GUITARIST BUBS WHITE

From The Coventry Telegraph website at:
THEIR WEB SITE

GROUNDBREAKING, hilarious, unique and irreverent - just four words that could probably
only belong to one British band. I speak of The Bonzo Dog (Doo-Dah) Band.

Fronted by 'Ginger Geezer' Viv Stanshall and a quarter of 'Pre Fab Four' The Rutles Neil Innes.

They probably will always have one leg in the 1960s.

Those who would declare them dated should take note of the current resurgence of the band and their re-formation culminating in a tour, sadly without the band's doyen of sartorial eccentricity the sadly departed Viv Stanshall.

Viv liked to recruit not just great musicians, but musicians who also looked a little eccentric.

Anthony 'Bubs' White, fitted the description to a tee.

Not only a brilliant guitarist, but at 22 stone with long hair and cherubic features, he was just what Stanshall was looking for.

Bubs was born in Cambridge on St Valentine's Day, 1944.

He had come through the ranks of skiffle bands, eventually touring as a pro-musician in The Soul Committee.

"We were playing one of these May Balls in Cambridge," reveals Bubs.

"Backing Bonzo Dog.

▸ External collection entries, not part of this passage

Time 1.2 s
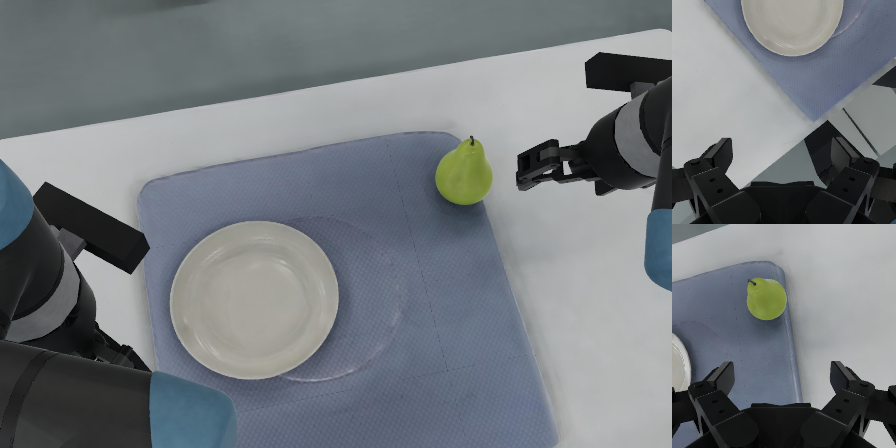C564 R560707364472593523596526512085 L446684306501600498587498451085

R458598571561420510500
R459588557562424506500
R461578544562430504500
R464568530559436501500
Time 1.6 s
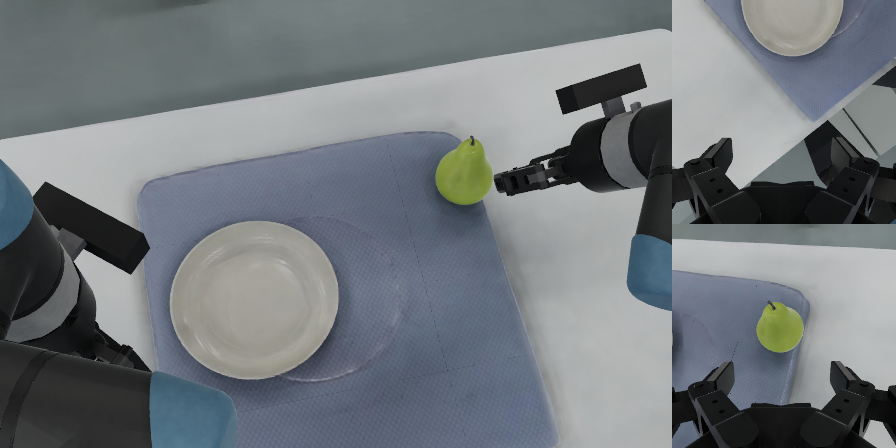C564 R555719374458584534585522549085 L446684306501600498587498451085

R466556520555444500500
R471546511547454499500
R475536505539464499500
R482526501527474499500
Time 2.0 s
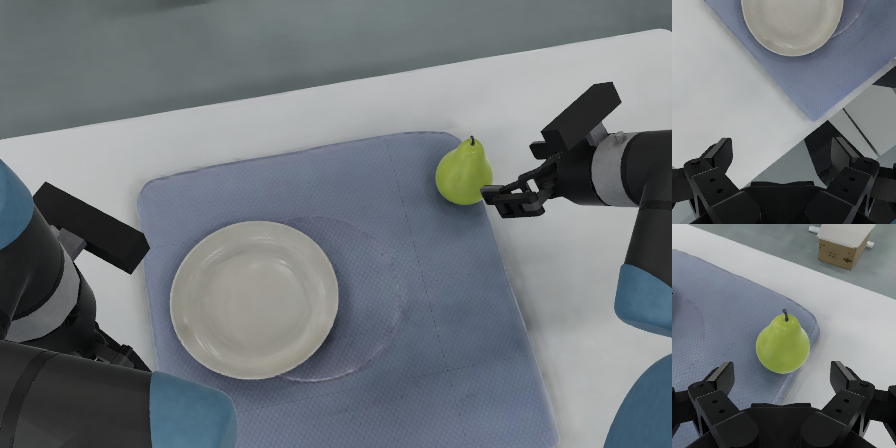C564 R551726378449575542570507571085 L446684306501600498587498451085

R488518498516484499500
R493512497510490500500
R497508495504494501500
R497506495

I weighed about 22 stone at the time, with long hair in a black suit and bow tie."

Nothing was said on the night, but a few weeks later there was an advert in the Melody Maker, saying the Bonzos were looking for this fat guitarist from Cambridge.

I knew they were talking about me, so I rang them up and I joined the band.

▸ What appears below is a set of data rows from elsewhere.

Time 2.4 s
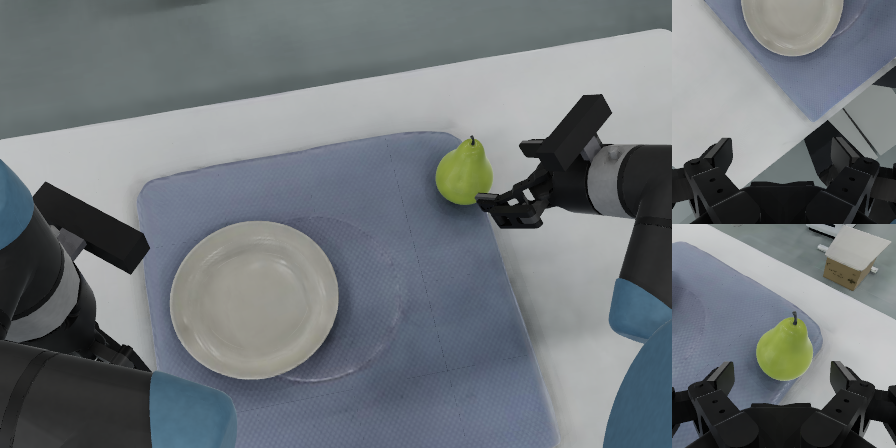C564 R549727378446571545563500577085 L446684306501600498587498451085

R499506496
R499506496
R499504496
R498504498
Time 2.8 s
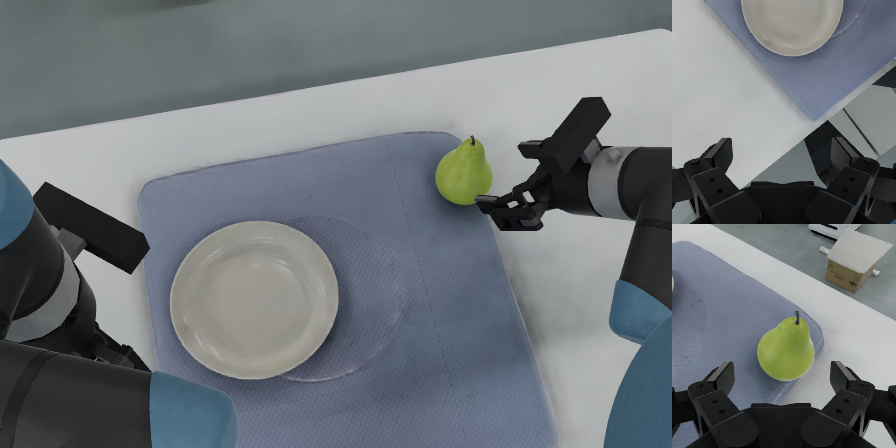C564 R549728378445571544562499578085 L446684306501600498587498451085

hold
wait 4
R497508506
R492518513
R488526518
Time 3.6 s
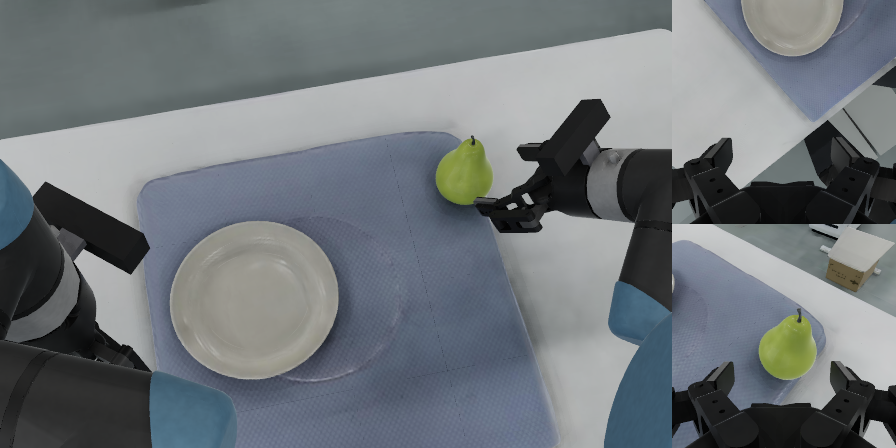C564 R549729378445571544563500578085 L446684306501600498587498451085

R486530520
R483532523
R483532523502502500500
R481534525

"One early memory I have as far as playing with the band was at the North London Poly.

"I was playing a big guitar solo, and suddenly a massive cheer went up.

"I remember thinking; this is what it's like to be famous then.

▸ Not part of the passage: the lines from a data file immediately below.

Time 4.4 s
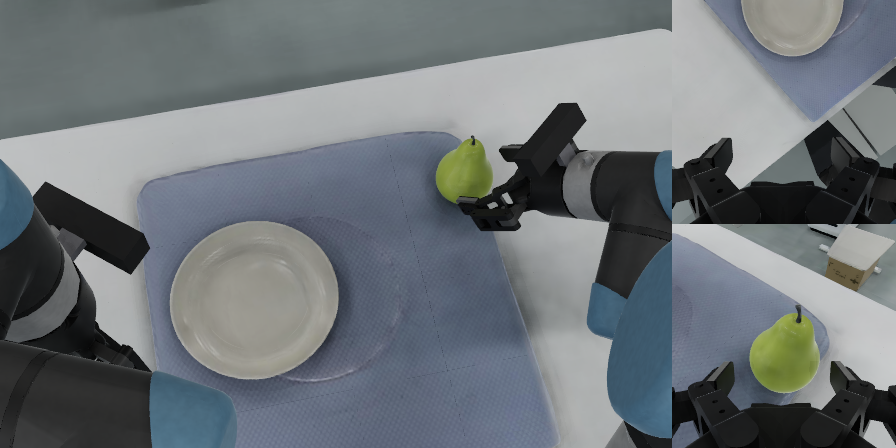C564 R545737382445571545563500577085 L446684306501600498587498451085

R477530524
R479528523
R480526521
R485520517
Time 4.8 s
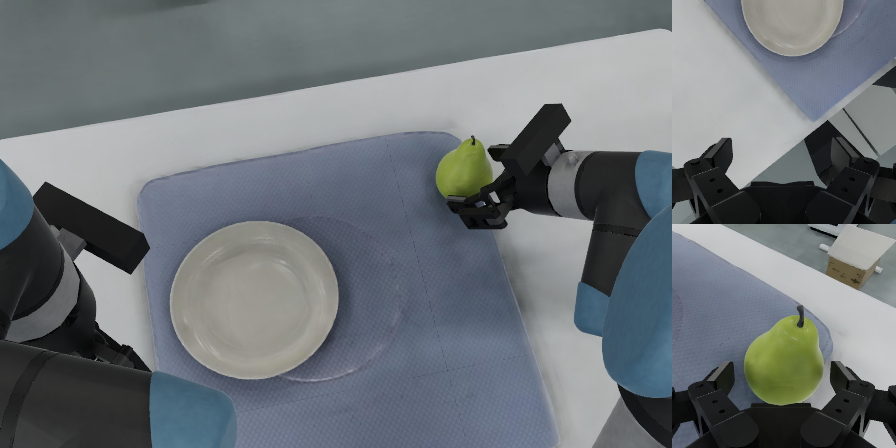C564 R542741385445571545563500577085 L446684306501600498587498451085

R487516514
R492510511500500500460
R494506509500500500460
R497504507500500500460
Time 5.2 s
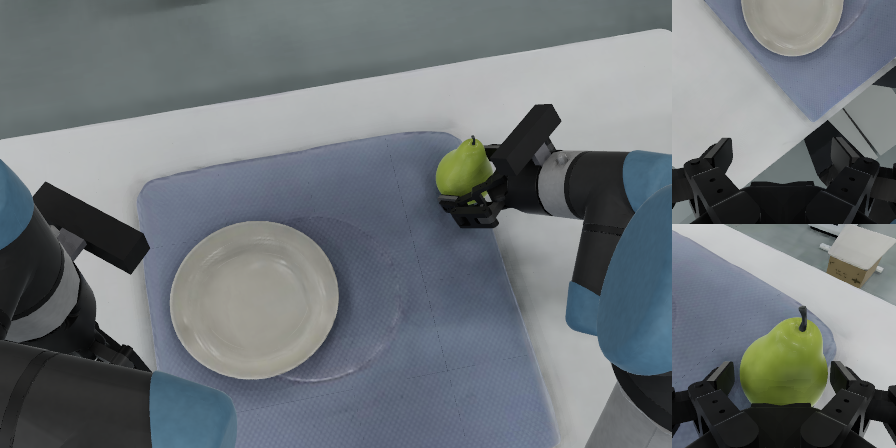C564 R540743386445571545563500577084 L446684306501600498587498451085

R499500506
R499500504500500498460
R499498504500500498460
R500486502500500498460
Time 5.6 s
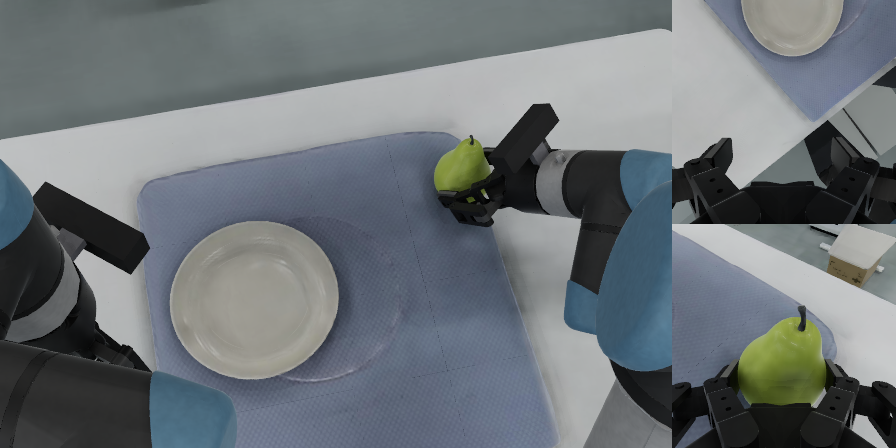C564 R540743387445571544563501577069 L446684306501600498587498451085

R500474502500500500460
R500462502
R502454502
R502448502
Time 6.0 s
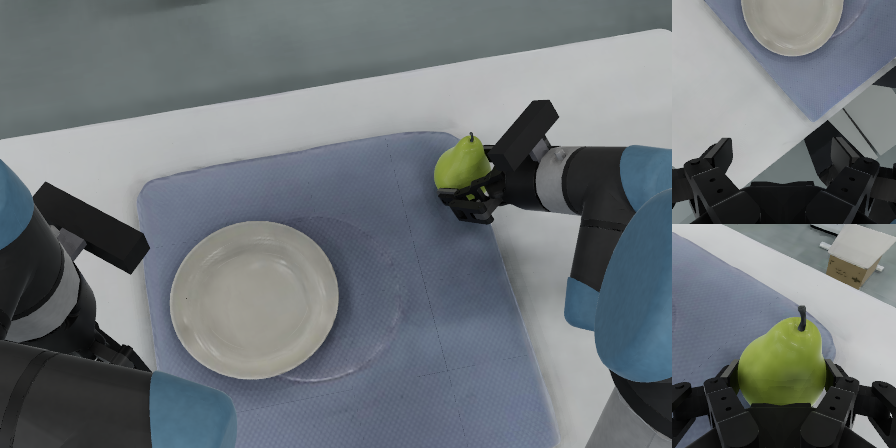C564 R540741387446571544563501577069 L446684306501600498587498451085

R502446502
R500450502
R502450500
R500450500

"That was until I turned around and spotted The Who's iconic drummer Keith Moon who had come on stage!"

In the early 70s, Bubs played on what was the last Bonzo Dog album Let's Make Up and Be Friendly.

Although considered by most to be a contractual obligation album, it nevertheless contained a stack of classic Bonzo material.

Bubs was credited as playing the Brainbiter guitar (it was actually a souped-up Telecaster).

When the Bonzo Dog folded, Bubs joined Viv in a new venture Big Grunt.

I put it to Bubs that in the Viv Stanshall biography Ginger Geezer Viv had selected Bubs because he had an angelic face and a big frame.

"Oh yeah," replies Bubs. "In a video we did for The Marty Feldman Show he said that I should dress up as an angel.

"Viv was very sure on how he would like each person to look, and he would go for it, even if it took him years to get it.

"So I fitted in with the look, and I also happened to be a good guitarist so that was a bit of a bonus for him."

After Big Grunt, Bubs went into session work and appeared on records by The Scaffold, Steve Winwood, Jim Capaldi as well as Viv Stanshall's solo efforts such as Men Opening Umbrellas Ahead.

By the early 80s Bubs had quit music and was working in the labs at Cambridge.

In 1982 he began a pure maths degree at Warwick University.

He hadn't been in Coventry long before he was approached by the band Quite Riot in The Freemasons, Harnall Lane and asked if he was Bubs White.

Days later he was a fully-fledged member of the Quite Riot.

It finally emerged that some of the band had included former members of local folk-rock band Dando Shaft, who had remembered Bubs when they had supported the Bonzos.

Meantime Bubs worked as a part-time lecturer at Henley College, finally becoming a professional computer programmer.

Years later Bubs would work again musically with his old Quite Riot band member Rob Armstrong, and produce in their own computer studio (so far) a total of 23 albums.

Including a very interesting Christmas song that recently picked up a lot of interest.

NOTE from another site: Pop Trivia - BUBS WHITE

VIV released the single Suspicion under the name, Viv Stanshall & His Gargantuan Chums. For obvious reasons the band included Bubs, and Who mega-stars Keith Moon and John Entwhistle.

IT has to be a chance in a few billion that both Bubs and Rob Armstrong, who now collaborate together, were both in a band with "grunt" in their name. Bubs in Big Grunt and Rob in The Idiot Grunt Band (and later the New Modern Idiot Grunt Band).

BUBS, was not asked to join the Bonzo Dog reunion tour, and knew nothing about it until it was officially announced. "I wouldn't have done it, but it would have been nice to have been asked!"